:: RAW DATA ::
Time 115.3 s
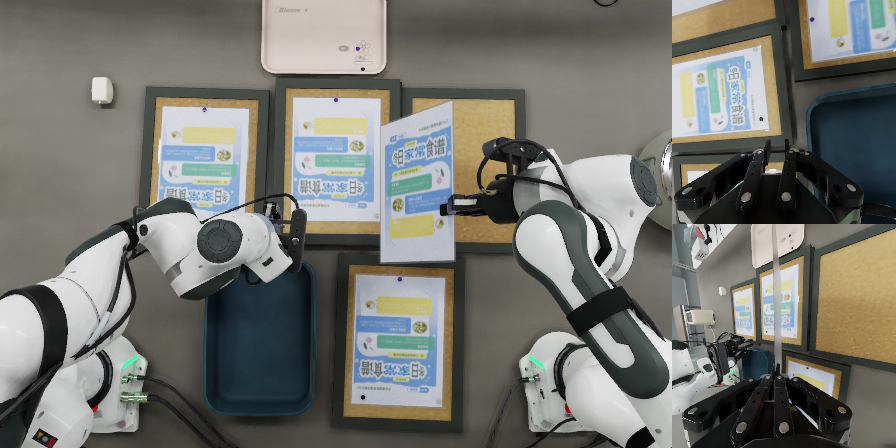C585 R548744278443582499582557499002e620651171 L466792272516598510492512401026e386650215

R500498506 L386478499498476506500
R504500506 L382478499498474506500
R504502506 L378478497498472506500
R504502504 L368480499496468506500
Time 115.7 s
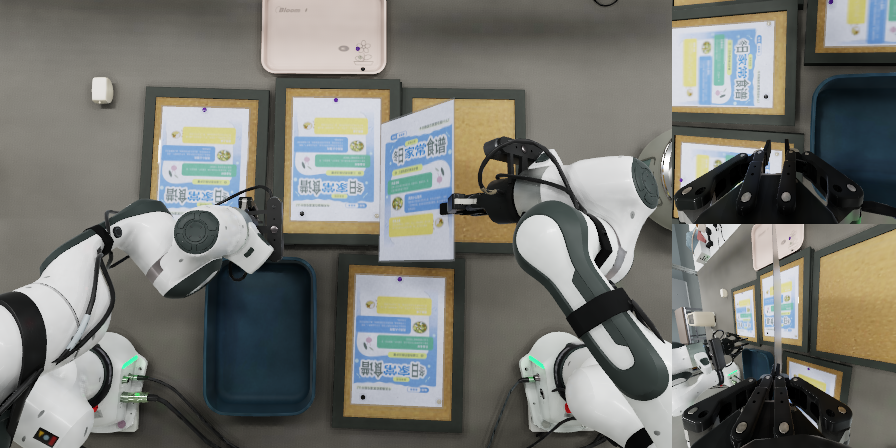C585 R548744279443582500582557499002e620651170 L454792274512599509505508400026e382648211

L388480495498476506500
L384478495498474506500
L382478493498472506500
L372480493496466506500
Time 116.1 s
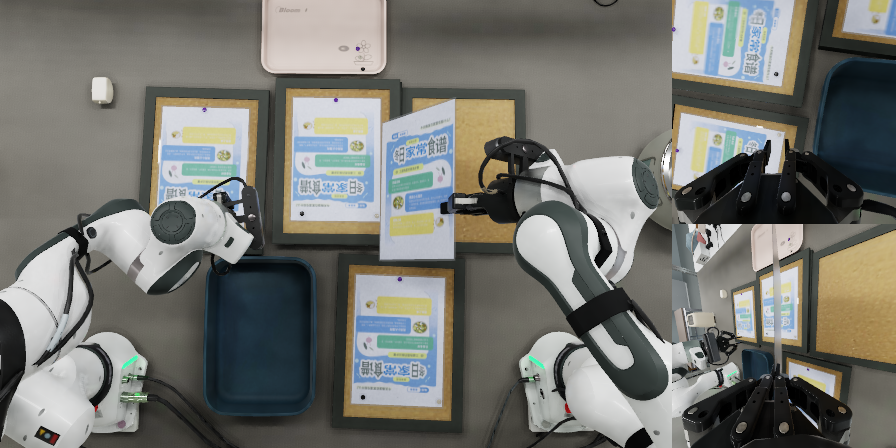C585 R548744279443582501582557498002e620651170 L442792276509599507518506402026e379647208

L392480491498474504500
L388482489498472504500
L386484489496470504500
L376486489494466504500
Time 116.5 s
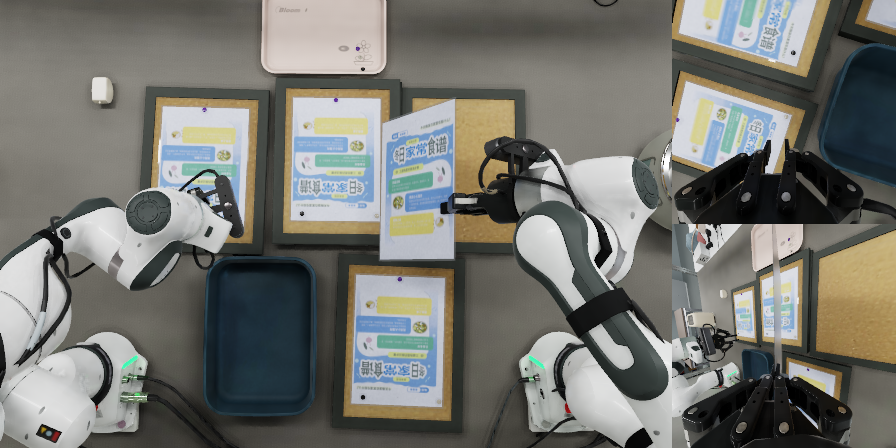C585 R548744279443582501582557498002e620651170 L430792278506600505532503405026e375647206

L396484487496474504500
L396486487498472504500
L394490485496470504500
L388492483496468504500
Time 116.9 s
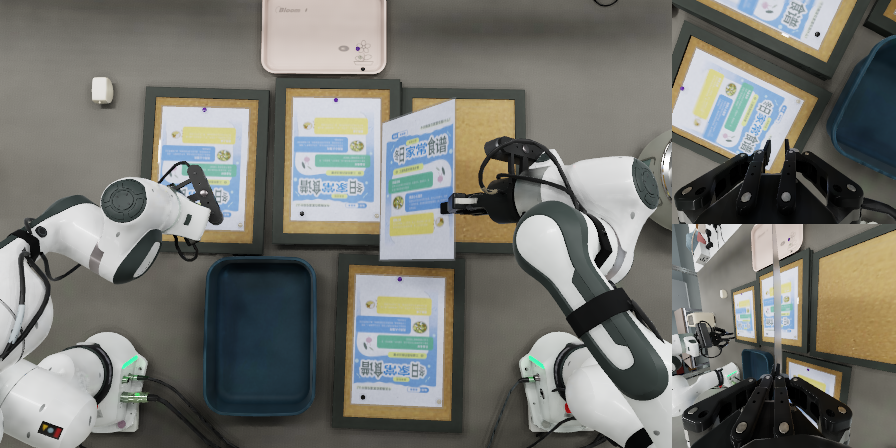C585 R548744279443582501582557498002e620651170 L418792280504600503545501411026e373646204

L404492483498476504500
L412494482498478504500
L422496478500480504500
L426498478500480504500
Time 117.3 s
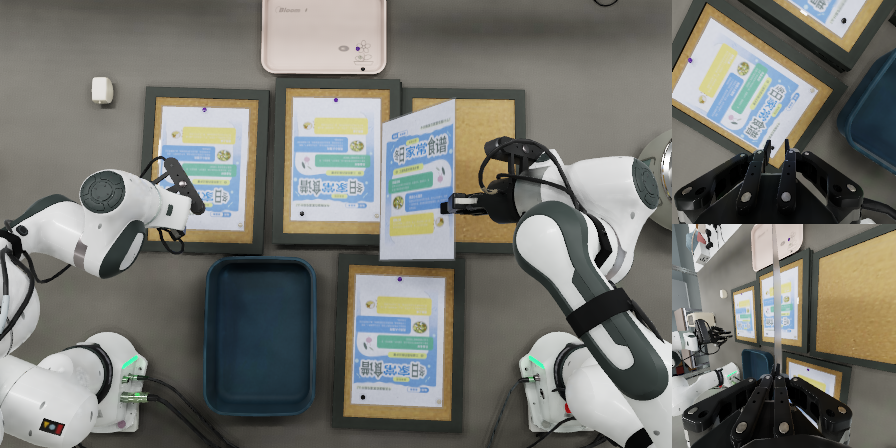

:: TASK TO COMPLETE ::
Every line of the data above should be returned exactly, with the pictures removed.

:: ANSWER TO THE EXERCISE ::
Time 115.3 s
C585 R548744278443582499582557499002e620651171 L466792272516598510492512401026e386650215

R500498506 L386478499498476506500
R504500506 L382478499498474506500
R504502506 L378478497498472506500
R504502504 L368480499496468506500
Time 115.7 s
C585 R548744279443582500582557499002e620651170 L454792274512599509505508400026e382648211

L388480495498476506500
L384478495498474506500
L382478493498472506500
L372480493496466506500
Time 116.1 s
C585 R548744279443582501582557498002e620651170 L442792276509599507518506402026e379647208

L392480491498474504500
L388482489498472504500
L386484489496470504500
L376486489494466504500
Time 116.5 s
C585 R548744279443582501582557498002e620651170 L430792278506600505532503405026e375647206

L396484487496474504500
L396486487498472504500
L394490485496470504500
L388492483496468504500
Time 116.9 s
C585 R548744279443582501582557498002e620651170 L418792280504600503545501411026e373646204

L404492483498476504500
L412494482498478504500
L422496478500480504500
L426498478500480504500
Time 117.3 s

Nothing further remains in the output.